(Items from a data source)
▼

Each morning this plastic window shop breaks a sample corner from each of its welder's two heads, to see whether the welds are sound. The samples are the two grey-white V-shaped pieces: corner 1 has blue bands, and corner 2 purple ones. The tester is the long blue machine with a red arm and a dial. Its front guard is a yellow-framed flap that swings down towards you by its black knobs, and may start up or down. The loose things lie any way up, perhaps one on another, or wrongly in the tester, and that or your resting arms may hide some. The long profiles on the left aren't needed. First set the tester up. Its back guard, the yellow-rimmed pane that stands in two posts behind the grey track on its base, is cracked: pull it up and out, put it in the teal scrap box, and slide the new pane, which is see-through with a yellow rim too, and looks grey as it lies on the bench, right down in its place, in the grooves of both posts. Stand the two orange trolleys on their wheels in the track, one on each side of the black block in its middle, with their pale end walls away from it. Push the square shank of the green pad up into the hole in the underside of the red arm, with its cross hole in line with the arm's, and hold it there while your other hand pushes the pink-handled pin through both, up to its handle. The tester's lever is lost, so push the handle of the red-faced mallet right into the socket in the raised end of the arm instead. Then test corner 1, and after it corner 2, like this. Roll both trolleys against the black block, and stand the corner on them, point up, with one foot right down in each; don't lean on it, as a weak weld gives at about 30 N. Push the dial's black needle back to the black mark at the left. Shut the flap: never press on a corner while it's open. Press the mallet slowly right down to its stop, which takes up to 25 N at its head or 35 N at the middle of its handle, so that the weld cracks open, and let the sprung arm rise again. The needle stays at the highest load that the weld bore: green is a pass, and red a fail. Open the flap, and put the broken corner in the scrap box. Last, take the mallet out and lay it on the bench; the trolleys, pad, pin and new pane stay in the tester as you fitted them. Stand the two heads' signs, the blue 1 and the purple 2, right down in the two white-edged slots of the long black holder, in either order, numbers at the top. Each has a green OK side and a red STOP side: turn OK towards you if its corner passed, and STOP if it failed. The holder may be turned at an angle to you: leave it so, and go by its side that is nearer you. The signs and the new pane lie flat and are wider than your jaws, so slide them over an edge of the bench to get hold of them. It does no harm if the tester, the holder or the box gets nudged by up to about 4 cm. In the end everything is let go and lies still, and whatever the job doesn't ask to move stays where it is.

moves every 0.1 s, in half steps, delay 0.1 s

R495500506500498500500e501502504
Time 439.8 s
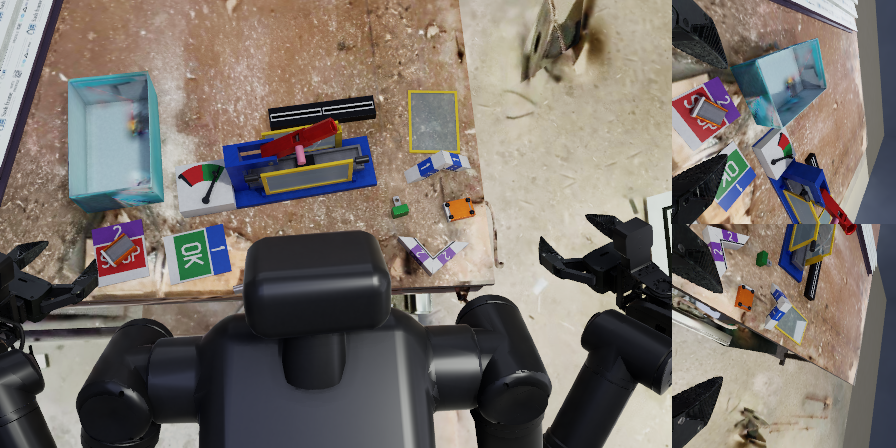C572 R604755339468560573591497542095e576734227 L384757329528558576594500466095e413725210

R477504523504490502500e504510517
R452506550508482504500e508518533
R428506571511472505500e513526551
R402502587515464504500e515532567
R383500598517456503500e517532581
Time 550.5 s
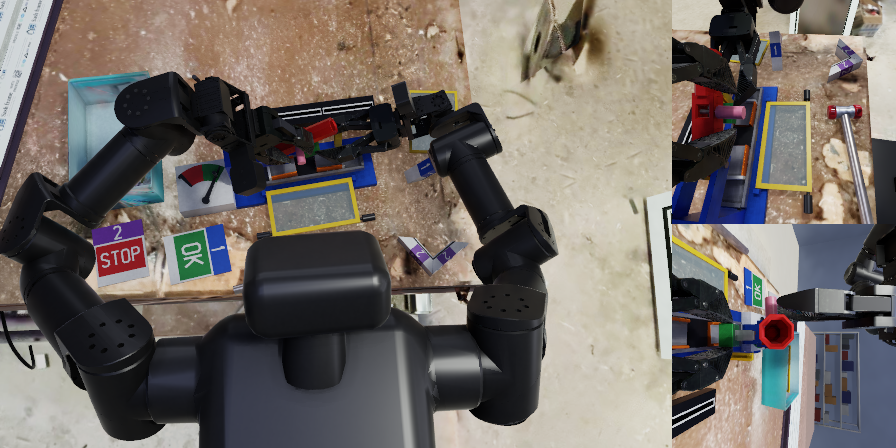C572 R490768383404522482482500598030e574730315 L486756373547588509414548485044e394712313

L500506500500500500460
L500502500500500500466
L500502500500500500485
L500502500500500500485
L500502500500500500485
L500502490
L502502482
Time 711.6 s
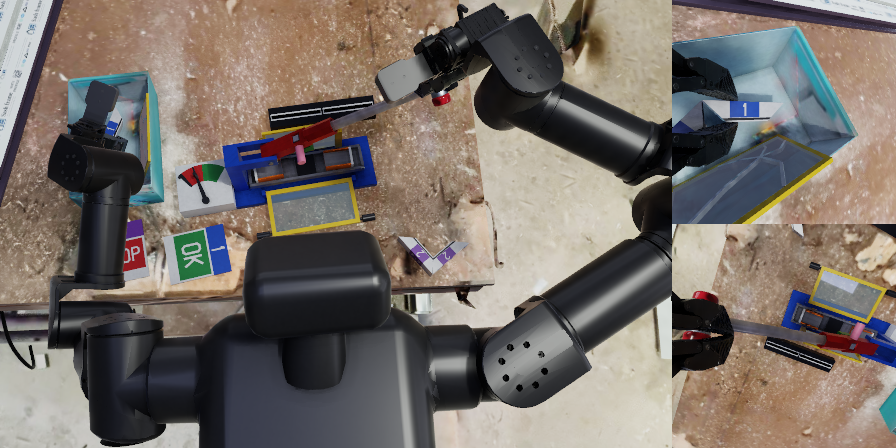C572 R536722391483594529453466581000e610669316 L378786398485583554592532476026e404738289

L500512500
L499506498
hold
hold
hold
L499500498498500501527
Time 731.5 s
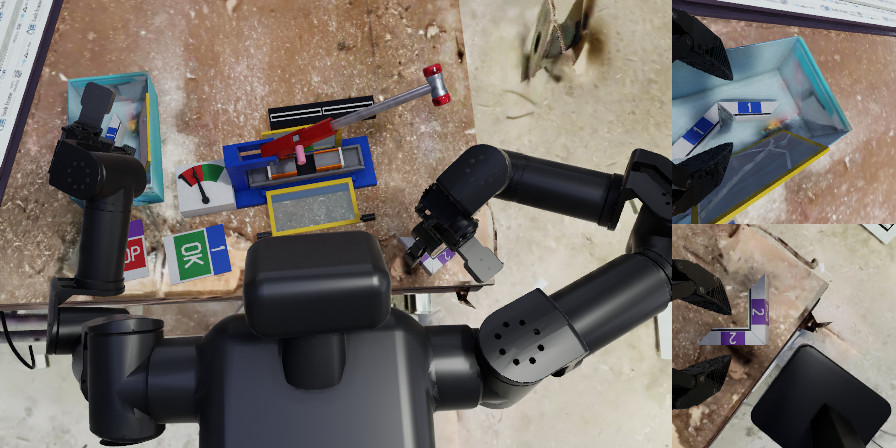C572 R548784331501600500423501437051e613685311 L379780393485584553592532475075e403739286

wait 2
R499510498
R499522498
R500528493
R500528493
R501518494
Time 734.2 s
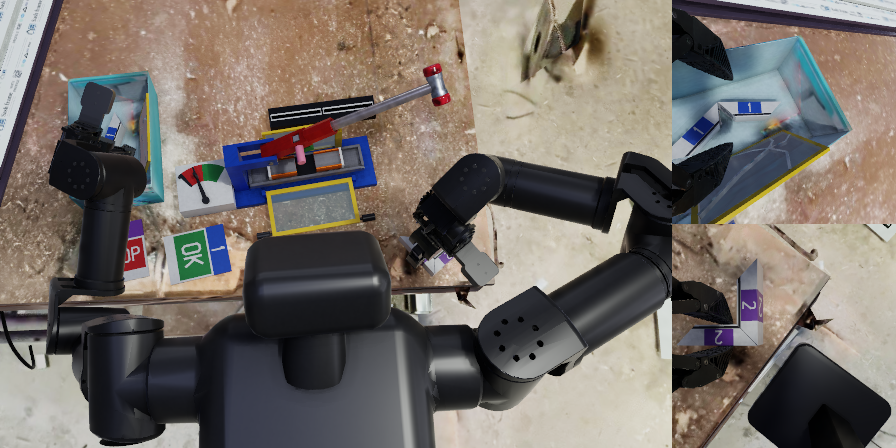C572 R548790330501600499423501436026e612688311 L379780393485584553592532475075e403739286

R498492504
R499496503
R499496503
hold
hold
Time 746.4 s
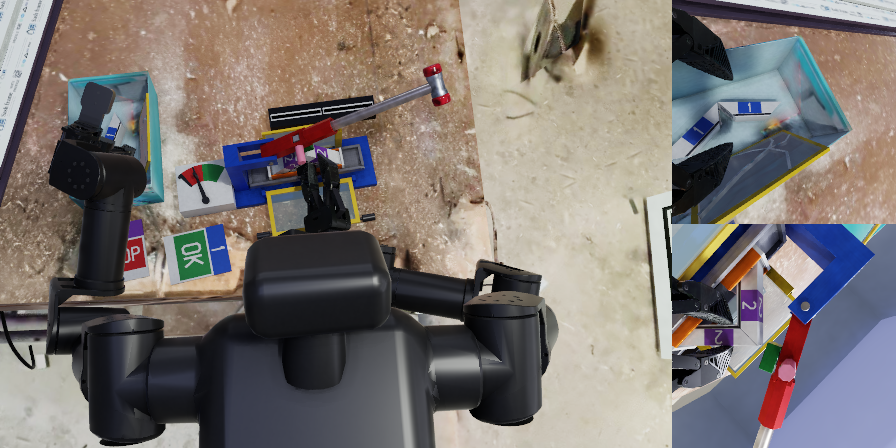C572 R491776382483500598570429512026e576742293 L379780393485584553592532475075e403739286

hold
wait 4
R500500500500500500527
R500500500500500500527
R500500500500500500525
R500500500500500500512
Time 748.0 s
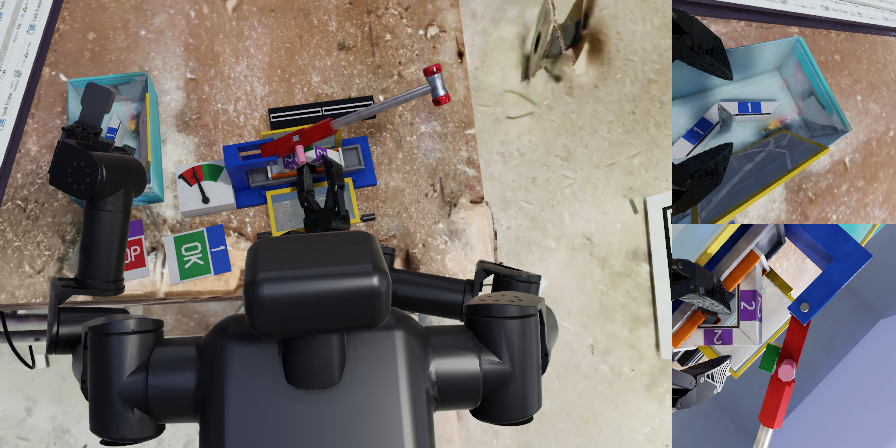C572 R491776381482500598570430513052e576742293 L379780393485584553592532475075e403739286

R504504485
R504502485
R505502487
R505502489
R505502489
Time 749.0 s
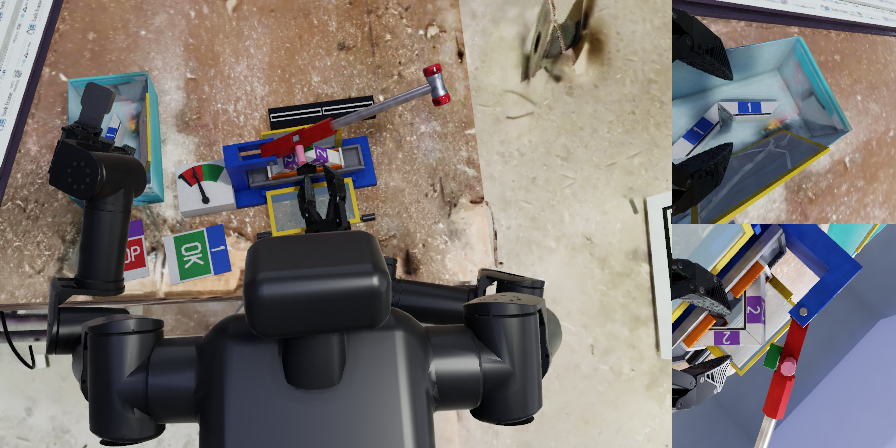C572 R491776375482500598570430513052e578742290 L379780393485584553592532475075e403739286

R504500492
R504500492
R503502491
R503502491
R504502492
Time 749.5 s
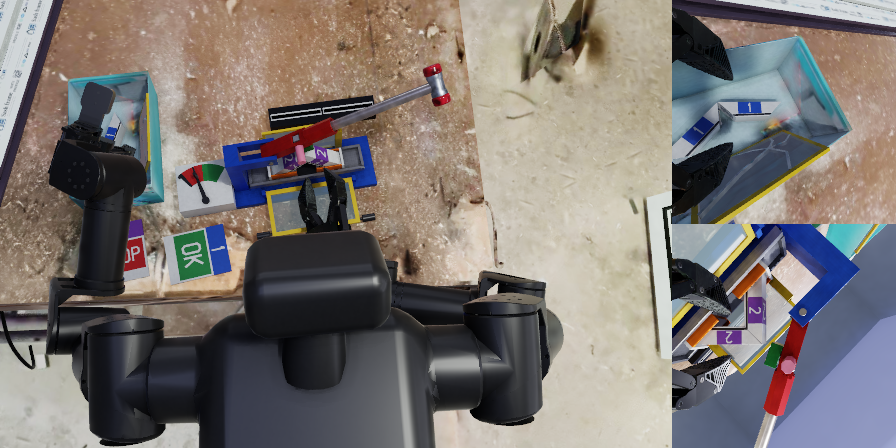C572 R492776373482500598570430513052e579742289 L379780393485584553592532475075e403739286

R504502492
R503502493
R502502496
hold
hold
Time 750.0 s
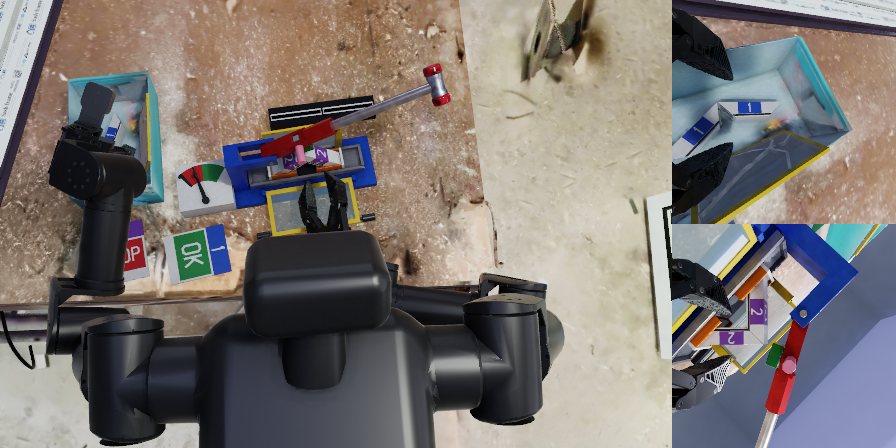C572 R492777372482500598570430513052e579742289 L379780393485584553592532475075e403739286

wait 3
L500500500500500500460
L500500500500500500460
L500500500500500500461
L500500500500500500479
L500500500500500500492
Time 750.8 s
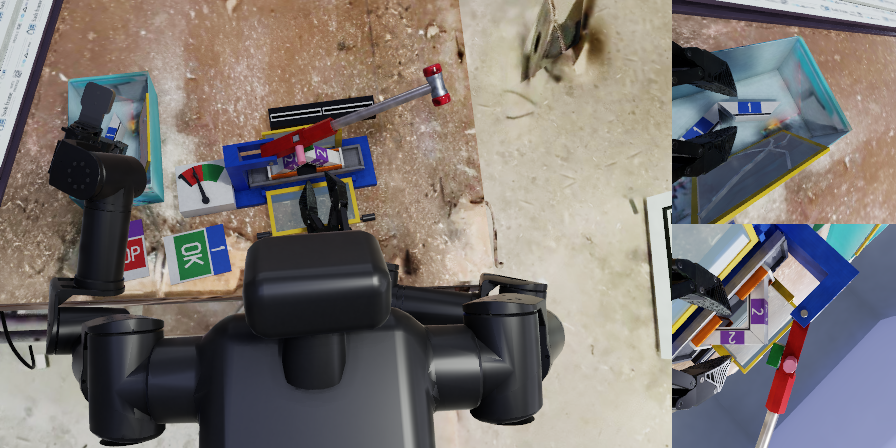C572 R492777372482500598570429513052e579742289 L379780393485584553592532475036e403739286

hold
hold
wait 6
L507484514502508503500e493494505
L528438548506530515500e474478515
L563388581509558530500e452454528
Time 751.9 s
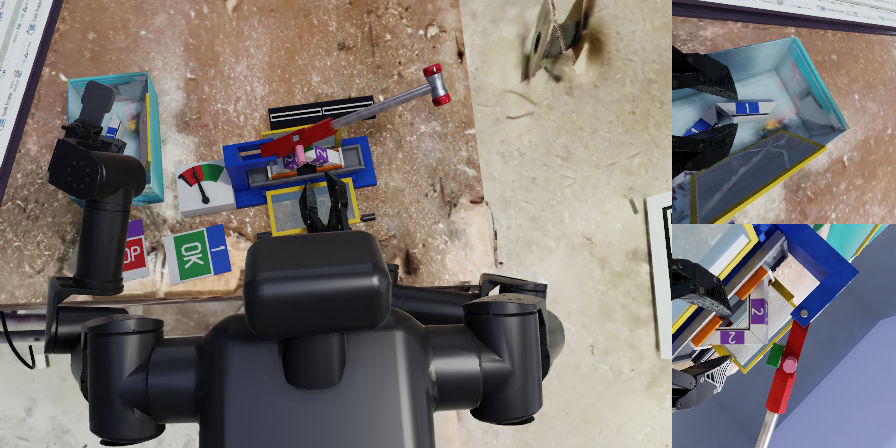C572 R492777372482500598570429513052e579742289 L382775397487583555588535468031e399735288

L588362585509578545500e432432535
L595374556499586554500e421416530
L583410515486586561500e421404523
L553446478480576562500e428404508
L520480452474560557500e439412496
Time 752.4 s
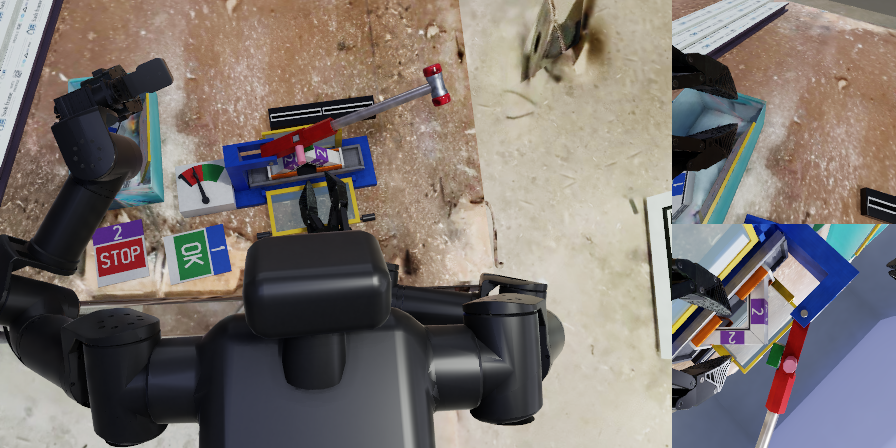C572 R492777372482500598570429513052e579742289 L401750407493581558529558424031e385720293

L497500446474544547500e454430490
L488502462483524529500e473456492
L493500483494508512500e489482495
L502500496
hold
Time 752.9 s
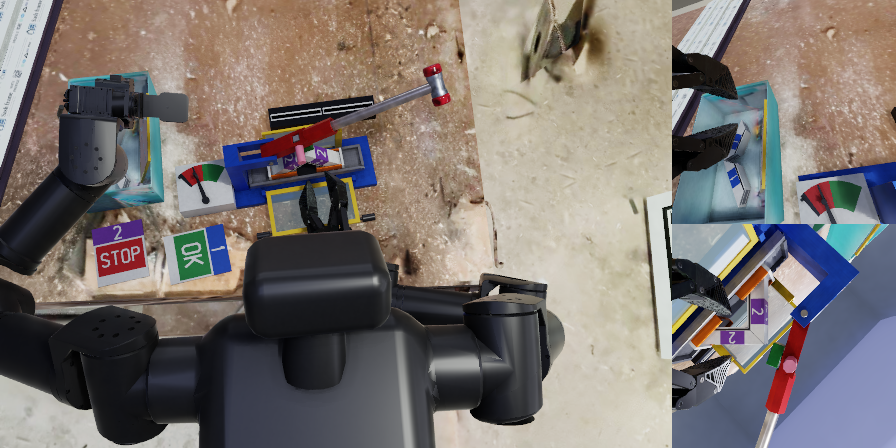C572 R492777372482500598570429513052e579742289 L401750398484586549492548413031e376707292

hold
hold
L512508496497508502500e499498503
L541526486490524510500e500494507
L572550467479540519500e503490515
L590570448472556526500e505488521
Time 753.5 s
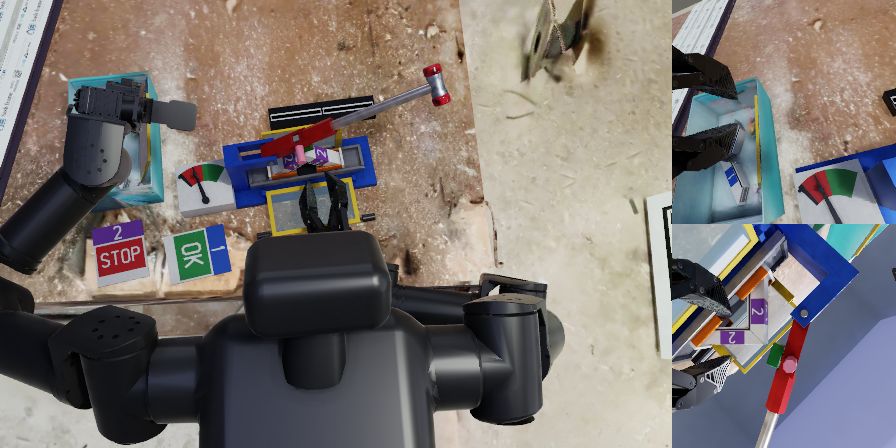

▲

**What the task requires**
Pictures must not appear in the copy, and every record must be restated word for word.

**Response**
Each morning this plastic window shop breaks a sample corner from each of its welder's two heads, to see whether the welds are sound. The samples are the two grey-white V-shaped pieces: corner 1 has blue bands, and corner 2 purple ones. The tester is the long blue machine with a red arm and a dial. Its front guard is a yellow-framed flap that swings down towards you by its black knobs, and may start up or down. The loose things lie any way up, perhaps one on another, or wrongly in the tester, and that or your resting arms may hide some. The long profiles on the left aren't needed. First set the tester up. Its back guard, the yellow-rimmed pane that stands in two posts behind the grey track on its base, is cracked: pull it up and out, put it in the teal scrap box, and slide the new pane, which is see-through with a yellow rim too, and looks grey as it lies on the bench, right down in its place, in the grooves of both posts. Stand the two orange trolleys on their wheels in the track, one on each side of the black block in its middle, with their pale end walls away from it. Push the square shank of the green pad up into the hole in the underside of the red arm, with its cross hole in line with the arm's, and hold it there while your other hand pushes the pink-handled pin through both, up to its handle. The tester's lever is lost, so push the handle of the red-faced mallet right into the socket in the raised end of the arm instead. Then test corner 1, and after it corner 2, like this. Roll both trolleys against the black block, and stand the corner on them, point up, with one foot right down in each; don't lean on it, as a weak weld gives at about 30 N. Push the dial's black needle back to the black mark at the left. Shut the flap: never press on a corner while it's open. Press the mallet slowly right down to its stop, which takes up to 25 N at its head or 35 N at the middle of its handle, so that the weld cracks open, and let the sprung arm rise again. The needle stays at the highest load that the weld bore: green is a pass, and red a fail. Open the flap, and put the broken corner in the scrap box. Last, take the mallet out and lay it on the bench; the trolleys, pad, pin and new pane stay in the tester as you fitted them. Stand the two heads' signs, the blue 1 and the purple 2, right down in the two white-edged slots of the long black holder, in either order, numbers at the top. Each has a green OK side and a red STOP side: turn OK towards you if its corner passed, and STOP if it failed. The holder may be turned at an angle to you: leave it so, and go by its side that is nearer you. The signs and the new pane lie flat and are wider than your jaws, so slide them over an edge of the bench to get hold of them. It does no harm if the tester, the holder or the box gets nudged by up to about 4 cm. In the end everything is let go and lies still, and whatever the job doesn't ask to move stays where it is.

moves every 0.1 s, in half steps, delay 0.1 s

R495500506500498500500e501502504
Time 439.8 s
C572 R604755339468560573591497542095e576734227 L384757329528558576594500466095e413725210

R477504523504490502500e504510517
R452506550508482504500e508518533
R428506571511472505500e513526551
R402502587515464504500e515532567
R383500598517456503500e517532581
Time 550.5 s
C572 R490768383404522482482500598030e574730315 L486756373547588509414548485044e394712313

L500506500500500500460
L500502500500500500466
L500502500500500500485
L500502500500500500485
L500502500500500500485
L500502490
L502502482
Time 711.6 s
C572 R536722391483594529453466581000e610669316 L378786398485583554592532476026e404738289

L500512500
L499506498
hold
hold
hold
L499500498498500501527
Time 731.5 s
C572 R548784331501600500423501437051e613685311 L379780393485584553592532475075e403739286

wait 2
R499510498
R499522498
R500528493
R500528493
R501518494
Time 734.2 s
C572 R548790330501600499423501436026e612688311 L379780393485584553592532475075e403739286

R498492504
R499496503
R499496503
hold
hold
Time 746.4 s
C572 R491776382483500598570429512026e576742293 L379780393485584553592532475075e403739286

hold
wait 4
R500500500500500500527
R500500500500500500527
R500500500500500500525
R500500500500500500512
Time 748.0 s
C572 R491776381482500598570430513052e576742293 L379780393485584553592532475075e403739286

R504504485
R504502485
R505502487
R505502489
R505502489
Time 749.0 s
C572 R491776375482500598570430513052e578742290 L379780393485584553592532475075e403739286

R504500492
R504500492
R503502491
R503502491
R504502492
Time 749.5 s
C572 R492776373482500598570430513052e579742289 L379780393485584553592532475075e403739286

R504502492
R503502493
R502502496
hold
hold
Time 750.0 s
C572 R492777372482500598570430513052e579742289 L379780393485584553592532475075e403739286

wait 3
L500500500500500500460
L500500500500500500460
L500500500500500500461
L500500500500500500479
L500500500500500500492
Time 750.8 s
C572 R492777372482500598570429513052e579742289 L379780393485584553592532475036e403739286

hold
hold
wait 6
L507484514502508503500e493494505
L528438548506530515500e474478515
L563388581509558530500e452454528
Time 751.9 s
C572 R492777372482500598570429513052e579742289 L382775397487583555588535468031e399735288

L588362585509578545500e432432535
L595374556499586554500e421416530
L583410515486586561500e421404523
L553446478480576562500e428404508
L520480452474560557500e439412496
Time 752.4 s
C572 R492777372482500598570429513052e579742289 L401750407493581558529558424031e385720293

L497500446474544547500e454430490
L488502462483524529500e473456492
L493500483494508512500e489482495
L502500496
hold
Time 752.9 s
C572 R492777372482500598570429513052e579742289 L401750398484586549492548413031e376707292

hold
hold
L512508496497508502500e499498503
L541526486490524510500e500494507
L572550467479540519500e503490515
L590570448472556526500e505488521
Time 753.5 s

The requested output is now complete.